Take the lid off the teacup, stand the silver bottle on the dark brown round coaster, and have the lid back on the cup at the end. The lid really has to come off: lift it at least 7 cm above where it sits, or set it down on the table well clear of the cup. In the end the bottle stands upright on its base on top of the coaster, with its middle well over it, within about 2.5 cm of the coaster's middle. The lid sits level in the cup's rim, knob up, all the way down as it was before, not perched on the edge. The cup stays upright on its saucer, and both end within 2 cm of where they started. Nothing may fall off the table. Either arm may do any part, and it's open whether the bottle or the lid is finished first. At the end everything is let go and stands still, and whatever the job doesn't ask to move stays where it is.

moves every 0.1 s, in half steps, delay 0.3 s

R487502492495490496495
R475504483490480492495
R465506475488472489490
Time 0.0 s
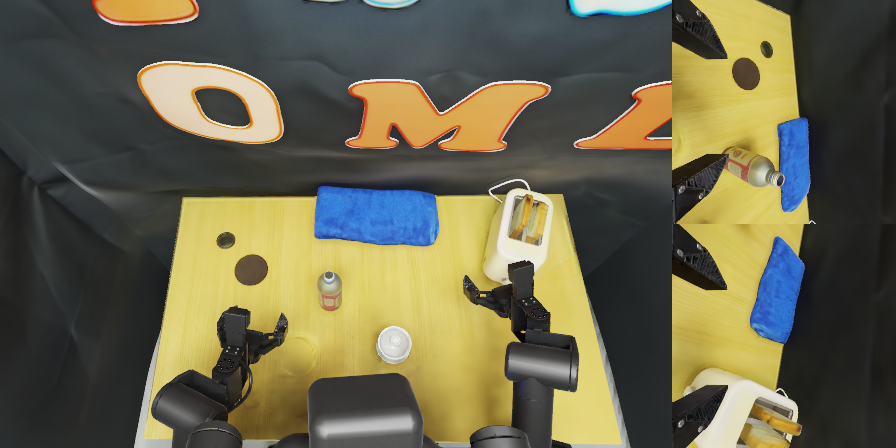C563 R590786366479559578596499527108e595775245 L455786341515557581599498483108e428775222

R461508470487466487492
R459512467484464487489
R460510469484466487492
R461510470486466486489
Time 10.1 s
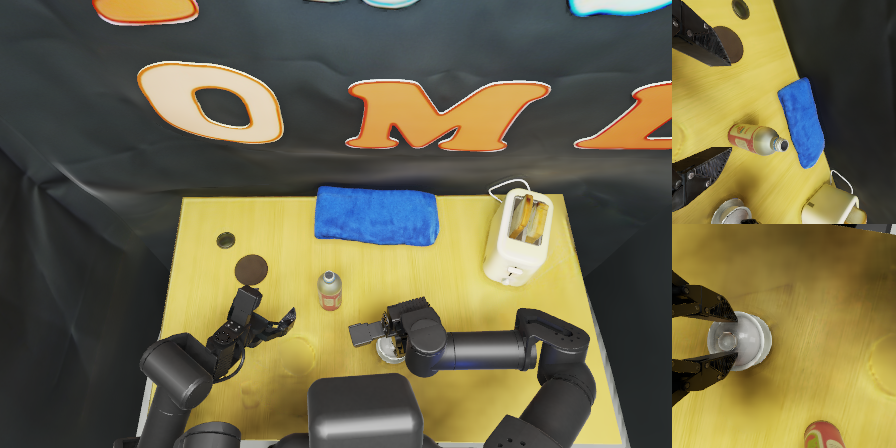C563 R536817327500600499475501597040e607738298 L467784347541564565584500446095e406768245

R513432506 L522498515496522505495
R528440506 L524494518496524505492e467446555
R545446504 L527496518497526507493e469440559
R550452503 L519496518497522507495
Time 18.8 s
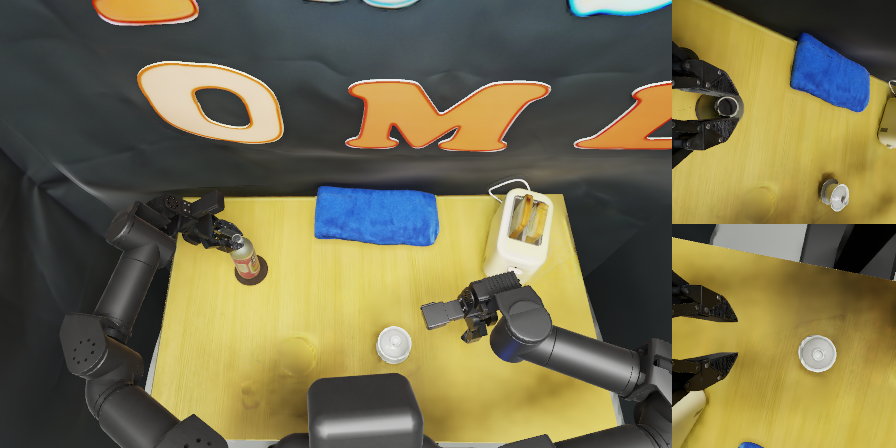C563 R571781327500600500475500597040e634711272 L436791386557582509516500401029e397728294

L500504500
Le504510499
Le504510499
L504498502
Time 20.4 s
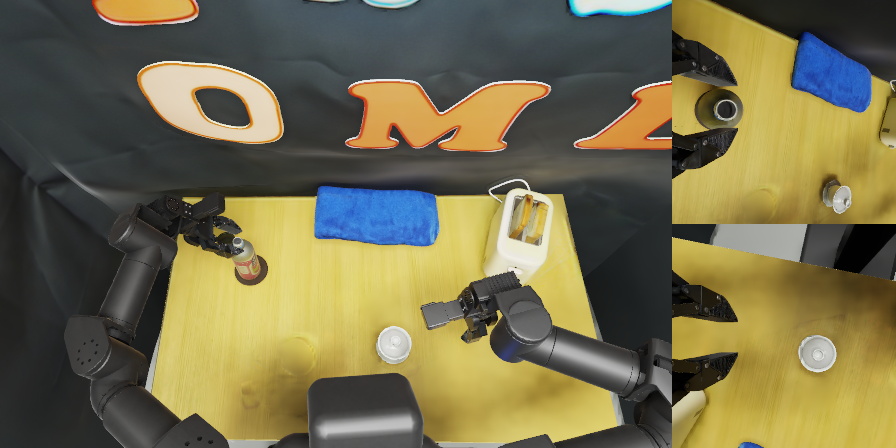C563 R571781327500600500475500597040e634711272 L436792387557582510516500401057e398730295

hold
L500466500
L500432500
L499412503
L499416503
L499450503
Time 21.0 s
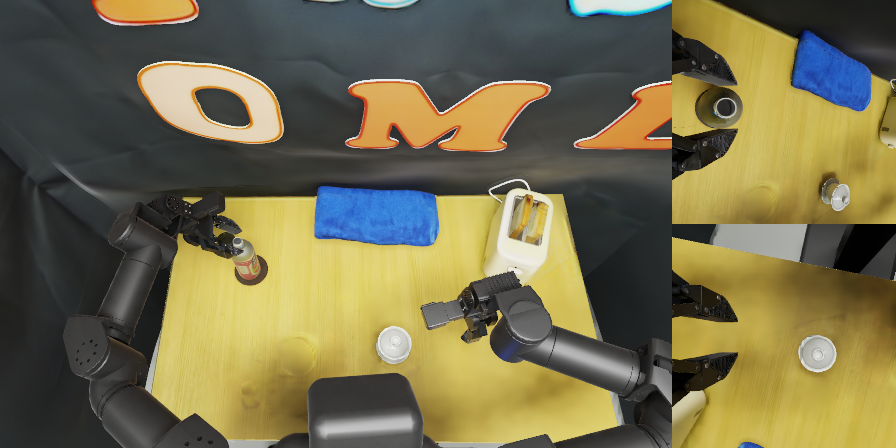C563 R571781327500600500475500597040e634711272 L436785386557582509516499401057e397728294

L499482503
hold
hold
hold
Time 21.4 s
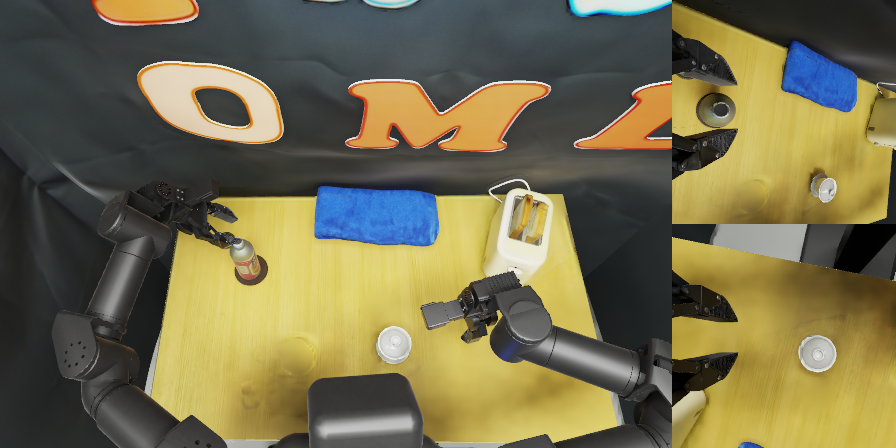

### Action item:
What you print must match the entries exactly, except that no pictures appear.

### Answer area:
Take the lid off the teacup, stand the silver bottle on the dark brown round coaster, and have the lid back on the cup at the end. The lid really has to come off: lift it at least 7 cm above where it sits, or set it down on the table well clear of the cup. In the end the bottle stands upright on its base on top of the coaster, with its middle well over it, within about 2.5 cm of the coaster's middle. The lid sits level in the cup's rim, knob up, all the way down as it was before, not perched on the edge. The cup stays upright on its saucer, and both end within 2 cm of where they started. Nothing may fall off the table. Either arm may do any part, and it's open whether the bottle or the lid is finished first. At the end everything is let go and stands still, and whatever the job doesn't ask to move stays where it is.

moves every 0.1 s, in half steps, delay 0.3 s

R487502492495490496495
R475504483490480492495
R465506475488472489490
Time 0.0 s
C563 R590786366479559578596499527108e595775245 L455786341515557581599498483108e428775222

R461508470487466487492
R459512467484464487489
R460510469484466487492
R461510470486466486489
Time 10.1 s
C563 R536817327500600499475501597040e607738298 L467784347541564565584500446095e406768245

R513432506 L522498515496522505495
R528440506 L524494518496524505492e467446555
R545446504 L527496518497526507493e469440559
R550452503 L519496518497522507495
Time 18.8 s
C563 R571781327500600500475500597040e634711272 L436791386557582509516500401029e397728294

L500504500
Le504510499
Le504510499
L504498502
Time 20.4 s
C563 R571781327500600500475500597040e634711272 L436792387557582510516500401057e398730295

hold
L500466500
L500432500
L499412503
L499416503
L499450503
Time 21.0 s
C563 R571781327500600500475500597040e634711272 L436785386557582509516499401057e397728294

L499482503
hold
hold
hold
Time 21.4 s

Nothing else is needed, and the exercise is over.